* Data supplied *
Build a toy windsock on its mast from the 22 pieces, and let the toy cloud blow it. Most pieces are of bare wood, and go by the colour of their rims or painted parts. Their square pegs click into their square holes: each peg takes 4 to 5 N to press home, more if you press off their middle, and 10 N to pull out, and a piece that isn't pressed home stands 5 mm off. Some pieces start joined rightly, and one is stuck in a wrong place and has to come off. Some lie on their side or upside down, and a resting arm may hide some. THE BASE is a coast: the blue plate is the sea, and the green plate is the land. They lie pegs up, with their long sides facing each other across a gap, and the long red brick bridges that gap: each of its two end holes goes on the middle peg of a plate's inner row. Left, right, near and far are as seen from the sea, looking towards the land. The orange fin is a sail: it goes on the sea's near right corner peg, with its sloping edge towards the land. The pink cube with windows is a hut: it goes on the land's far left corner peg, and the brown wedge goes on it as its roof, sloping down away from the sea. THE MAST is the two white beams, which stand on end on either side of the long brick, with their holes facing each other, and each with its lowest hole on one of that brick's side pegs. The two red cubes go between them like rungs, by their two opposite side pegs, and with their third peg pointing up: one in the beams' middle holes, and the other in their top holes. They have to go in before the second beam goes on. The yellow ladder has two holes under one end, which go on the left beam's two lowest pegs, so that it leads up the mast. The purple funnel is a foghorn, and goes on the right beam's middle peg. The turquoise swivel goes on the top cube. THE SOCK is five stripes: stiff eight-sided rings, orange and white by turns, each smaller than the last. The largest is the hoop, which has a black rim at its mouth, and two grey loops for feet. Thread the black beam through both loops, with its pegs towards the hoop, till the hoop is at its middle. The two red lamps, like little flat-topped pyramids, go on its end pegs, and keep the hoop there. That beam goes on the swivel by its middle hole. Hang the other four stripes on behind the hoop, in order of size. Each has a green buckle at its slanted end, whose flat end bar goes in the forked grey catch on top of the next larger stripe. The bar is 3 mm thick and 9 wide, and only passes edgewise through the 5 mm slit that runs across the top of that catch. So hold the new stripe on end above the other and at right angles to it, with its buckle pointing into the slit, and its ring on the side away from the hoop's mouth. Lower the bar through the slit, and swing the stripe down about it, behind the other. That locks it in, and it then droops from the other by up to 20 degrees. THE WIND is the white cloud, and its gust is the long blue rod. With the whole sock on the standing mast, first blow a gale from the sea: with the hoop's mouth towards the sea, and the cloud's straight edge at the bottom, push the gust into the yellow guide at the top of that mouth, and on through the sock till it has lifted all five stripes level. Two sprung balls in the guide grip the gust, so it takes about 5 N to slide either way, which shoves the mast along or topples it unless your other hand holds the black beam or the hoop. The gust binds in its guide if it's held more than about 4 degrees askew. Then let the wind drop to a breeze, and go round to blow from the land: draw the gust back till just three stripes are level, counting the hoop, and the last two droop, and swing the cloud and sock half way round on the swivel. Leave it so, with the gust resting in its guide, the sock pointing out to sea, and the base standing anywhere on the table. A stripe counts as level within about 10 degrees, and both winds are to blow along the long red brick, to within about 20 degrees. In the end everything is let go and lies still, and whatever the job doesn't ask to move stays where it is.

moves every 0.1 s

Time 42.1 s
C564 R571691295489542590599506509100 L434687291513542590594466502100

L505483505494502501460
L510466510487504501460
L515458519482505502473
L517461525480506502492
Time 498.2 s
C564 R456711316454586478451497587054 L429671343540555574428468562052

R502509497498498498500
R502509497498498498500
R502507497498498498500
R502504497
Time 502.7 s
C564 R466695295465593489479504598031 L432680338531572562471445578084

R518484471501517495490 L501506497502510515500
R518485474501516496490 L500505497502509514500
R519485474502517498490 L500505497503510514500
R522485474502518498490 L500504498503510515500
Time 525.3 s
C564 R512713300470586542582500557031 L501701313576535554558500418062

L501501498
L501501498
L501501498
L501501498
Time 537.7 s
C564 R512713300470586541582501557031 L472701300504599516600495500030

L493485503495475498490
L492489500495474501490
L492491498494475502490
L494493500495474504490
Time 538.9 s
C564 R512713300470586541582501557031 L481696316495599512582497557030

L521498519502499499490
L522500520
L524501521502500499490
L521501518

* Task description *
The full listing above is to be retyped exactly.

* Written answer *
Build a toy windsock on its mast from the 22 pieces, and let the toy cloud blow it. Most pieces are of bare wood, and go by the colour of their rims or painted parts. Their square pegs click into their square holes: each peg takes 4 to 5 N to press home, more if you press off their middle, and 10 N to pull out, and a piece that isn't pressed home stands 5 mm off. Some pieces start joined rightly, and one is stuck in a wrong place and has to come off. Some lie on their side or upside down, and a resting arm may hide some. THE BASE is a coast: the blue plate is the sea, and the green plate is the land. They lie pegs up, with their long sides facing each other across a gap, and the long red brick bridges that gap: each of its two end holes goes on the middle peg of a plate's inner row. Left, right, near and far are as seen from the sea, looking towards the land. The orange fin is a sail: it goes on the sea's near right corner peg, with its sloping edge towards the land. The pink cube with windows is a hut: it goes on the land's far left corner peg, and the brown wedge goes on it as its roof, sloping down away from the sea. THE MAST is the two white beams, which stand on end on either side of the long brick, with their holes facing each other, and each with its lowest hole on one of that brick's side pegs. The two red cubes go between them like rungs, by their two opposite side pegs, and with their third peg pointing up: one in the beams' middle holes, and the other in their top holes. They have to go in before the second beam goes on. The yellow ladder has two holes under one end, which go on the left beam's two lowest pegs, so that it leads up the mast. The purple funnel is a foghorn, and goes on the right beam's middle peg. The turquoise swivel goes on the top cube. THE SOCK is five stripes: stiff eight-sided rings, orange and white by turns, each smaller than the last. The largest is the hoop, which has a black rim at its mouth, and two grey loops for feet. Thread the black beam through both loops, with its pegs towards the hoop, till the hoop is at its middle. The two red lamps, like little flat-topped pyramids, go on its end pegs, and keep the hoop there. That beam goes on the swivel by its middle hole. Hang the other four stripes on behind the hoop, in order of size. Each has a green buckle at its slanted end, whose flat end bar goes in the forked grey catch on top of the next larger stripe. The bar is 3 mm thick and 9 wide, and only passes edgewise through the 5 mm slit that runs across the top of that catch. So hold the new stripe on end above the other and at right angles to it, with its buckle pointing into the slit, and its ring on the side away from the hoop's mouth. Lower the bar through the slit, and swing the stripe down about it, behind the other. That locks it in, and it then droops from the other by up to 20 degrees. THE WIND is the white cloud, and its gust is the long blue rod. With the whole sock on the standing mast, first blow a gale from the sea: with the hoop's mouth towards the sea, and the cloud's straight edge at the bottom, push the gust into the yellow guide at the top of that mouth, and on through the sock till it has lifted all five stripes level. Two sprung balls in the guide grip the gust, so it takes about 5 N to slide either way, which shoves the mast along or topples it unless your other hand holds the black beam or the hoop. The gust binds in its guide if it's held more than about 4 degrees askew. Then let the wind drop to a breeze, and go round to blow from the land: draw the gust back till just three stripes are level, counting the hoop, and the last two droop, and swing the cloud and sock half way round on the swivel. Leave it so, with the gust resting in its guide, the sock pointing out to sea, and the base standing anywhere on the table. A stripe counts as level within about 10 degrees, and both winds are to blow along the long red brick, to within about 20 degrees. In the end everything is let go and lies still, and whatever the job doesn't ask to move stays where it is.

moves every 0.1 s

Time 42.1 s
C564 R571691295489542590599506509100 L434687291513542590594466502100

L505483505494502501460
L510466510487504501460
L515458519482505502473
L517461525480506502492
Time 498.2 s
C564 R456711316454586478451497587054 L429671343540555574428468562052

R502509497498498498500
R502509497498498498500
R502507497498498498500
R502504497
Time 502.7 s
C564 R466695295465593489479504598031 L432680338531572562471445578084

R518484471501517495490 L501506497502510515500
R518485474501516496490 L500505497502509514500
R519485474502517498490 L500505497503510514500
R522485474502518498490 L500504498503510515500
Time 525.3 s
C564 R512713300470586542582500557031 L501701313576535554558500418062

L501501498
L501501498
L501501498
L501501498
Time 537.7 s
C564 R512713300470586541582501557031 L472701300504599516600495500030

L493485503495475498490
L492489500495474501490
L492491498494475502490
L494493500495474504490
Time 538.9 s
C564 R512713300470586541582501557031 L481696316495599512582497557030

L521498519502499499490
L522500520
L524501521502500499490
L521501518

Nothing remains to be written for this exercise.